Tuttavia, non può ritenersi che l’unica soluzione costituzionalmente possibile per fronteggiare tali sovrapposizioni sia la coincidenza tra le circoscrizioni territoriali delle AdSP e quelle della ZES, con conseguente identità del Presidente di entrambi gli organi, come argomenta la parte ricorrente.

Tale assunto resta non dimostrato dalla difesa regionale, mentre il legislatore, proprio per i casi in cui taluni dei porti inclusi nell’area della ZES rientrino nella competenza territoriale di un’AdSP con sede in altra Regione, ha previsto che il presidente del Comitato di indirizzo sia individuato nel Presidente dell’AdSP che ha sede nella Regione in cui è istituita la ZES.

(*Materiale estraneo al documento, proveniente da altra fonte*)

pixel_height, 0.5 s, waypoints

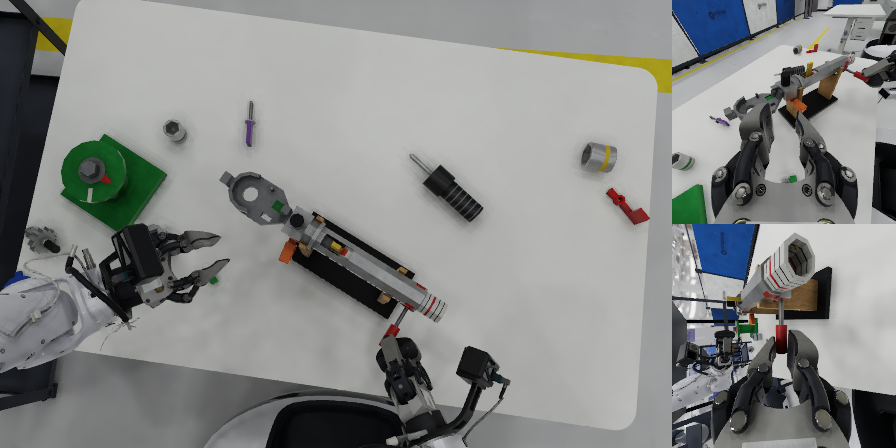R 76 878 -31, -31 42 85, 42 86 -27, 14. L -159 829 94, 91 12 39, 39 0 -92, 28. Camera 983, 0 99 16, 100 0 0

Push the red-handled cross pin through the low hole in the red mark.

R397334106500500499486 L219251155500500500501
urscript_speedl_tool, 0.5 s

Seguendo l’argomentazione della Regione Calabria, d’altronde, si finirebbe per porre uno stringente limite alle possibili modifiche al numero e agli ambiti territoriali delle AdSP, previsti dalle sopra ricordate procedure di cui alla legge n. 84 del 1994, poiché siffatte modifiche dovrebbero sempre avvenire sulla base delle ZES già istituite, la cui regolazione finirebbe per condizionare ogni scelta sull’assetto territoriale delle aree portuali.

Per Questi Motivi

LA CORTE COSTITUZIONALE

1) dichiara inammissibile la questione di legittimità costituzionale dell’art. 22-bis del decreto-legge 23 ottobre 2018, n. 119 (Disposizioni urgenti in materia fiscale e finanziaria), convertito, con modificazioni, in legge 17 dicembre 2018, n. 136, promossa dalla Regione Calabria, in riferimento al principio di omogeneità delle disposizioni legislative introdotte con la legge di conversione del decreto-legge, con il ricorso indicato in epigrafe;

2) dichiara non fondata la questione di legittimità costituzionale dell’art. 22-bis del d.l. n. 119 del 2018, come convertito, promossa dalla Regione Calabria, in riferimento all’art. 117, terzo comma, della Costituzione e al principio di leale collaborazione, con il ricorso indicato in epigrafe;

3) dichiara non fondata la questione di legittimità costituzionale dell’art. 22-bis del d.l. n. 119 del 2018, come convertito, promossa dalla Regione Calabria, in riferimento all’art. 97 Cost. e al principio di ragionevolezza, con il ricorso indicato in epigrafe.

Così deciso in Roma, nella sede della Corte costituzionale, Palazzo della Consulta, l’8 settembre 2020.

F.to:

Mario Rosario MORELLI, Presidente

Giuliano AMATO, Redattore

Roberto MILANA, Cancelliere

Depositata in Cancelleria il 9 ottobre 2020.